La Turquie annonce que 11 navires turcs ont quitté Hormuz depuis le début de la guerre en Iran, 7 restent dans la zone
Les points importants
- Bilan sécuritaire : 11 navires turcs ont quitté le Golfe depuis le début du conflit, mais 7 restent bloqués avec 177 marins turcs à bord.
- Suivi gouvernemental : Ankara reste en contact permanent avec les opérateurs et les ressortissants turcs dans la zone de crise.
- Amélioration partielle : Le trafic reprend lentement grâce aux progrès des négociations américano-iraniennes, mais la prudence reste de mise.
La Turquie a annoncé lundi que 11 navires battant pavillon turc ont traversé sans encombre le détroit d’Ormuz et quitté le Golfe depuis le début de la guerre en Iran, tandis que sept navires transportant 177 membres d’équipage turcs restent dans la région.
Le ministre des Transports et des Infrastructures, Abdulkadir Uraloğlu, a précisé que les deux derniers navires à avoir quitté la zone étaient le Yasa Moon et le Nejat, qui ont franchi le détroit sans incident le matin du 21 juin. Il a indiqué que les autorités turques surveillaient de près l’évolution de la situation dans le détroit d’Ormuz et le Golfe persique, et qu’elles restaient en contact constant avec les opérateurs de navires et les ressortissants turcs présents dans la zone.
Selon M. Uraloğlu, sept navires turcs se trouvaient encore dans le détroit d’Ormuz et le Golfe persique au 22 juin, dont un naviguant sous pavillon turc. Il a précisé que cinq des sept navires avaient demandé à traverser le détroit d’Ormuz, tandis que deux navires énergétiques n’avaient pas cherché à quitter la zone car ils poursuivaient leurs opérations sur place.

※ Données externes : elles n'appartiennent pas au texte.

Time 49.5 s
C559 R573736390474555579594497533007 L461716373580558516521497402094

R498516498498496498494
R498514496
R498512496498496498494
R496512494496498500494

Le détroit d’Ormuz, situé entre l’Iran et Oman, est l’un des goulets d’étranglement énergétiques les plus importants au monde, transportant en temps normal environ un cinquième des cargaisons mondiales de pétrole et de gaz. Le trafic dans cette voie navigable a fortement ralenti après le début de la guerre le 28 février, lorsque les frappes américaines et israéliennes sur l’Iran ont déclenché un conflit régional plus large.
Le trafic maritime dans le détroit a commencé à se rétablir ces derniers jours, à mesure que les négociations américano-iraniennes progressaient. Reuters a rapporté le 23 juin qu’un plus grand nombre de navires transitaient par Ormuz et que plusieurs pétroliers de gaz naturel liquéfié liés au Qatar étaient revenus dans le Golfe, signe d’une reprise prudente du transport maritime énergétique.
L’Iran a annoncé le 22 juin qu’il mettrait en place une ligne de communication pour un passage en toute sécurité dans le détroit, signe d’un apaisement des tensions après des semaines de perturbations, de saisies de navires et d’incidents de sécurité qui ont bloqué des navires et leurs équipages dans tout le Golfe.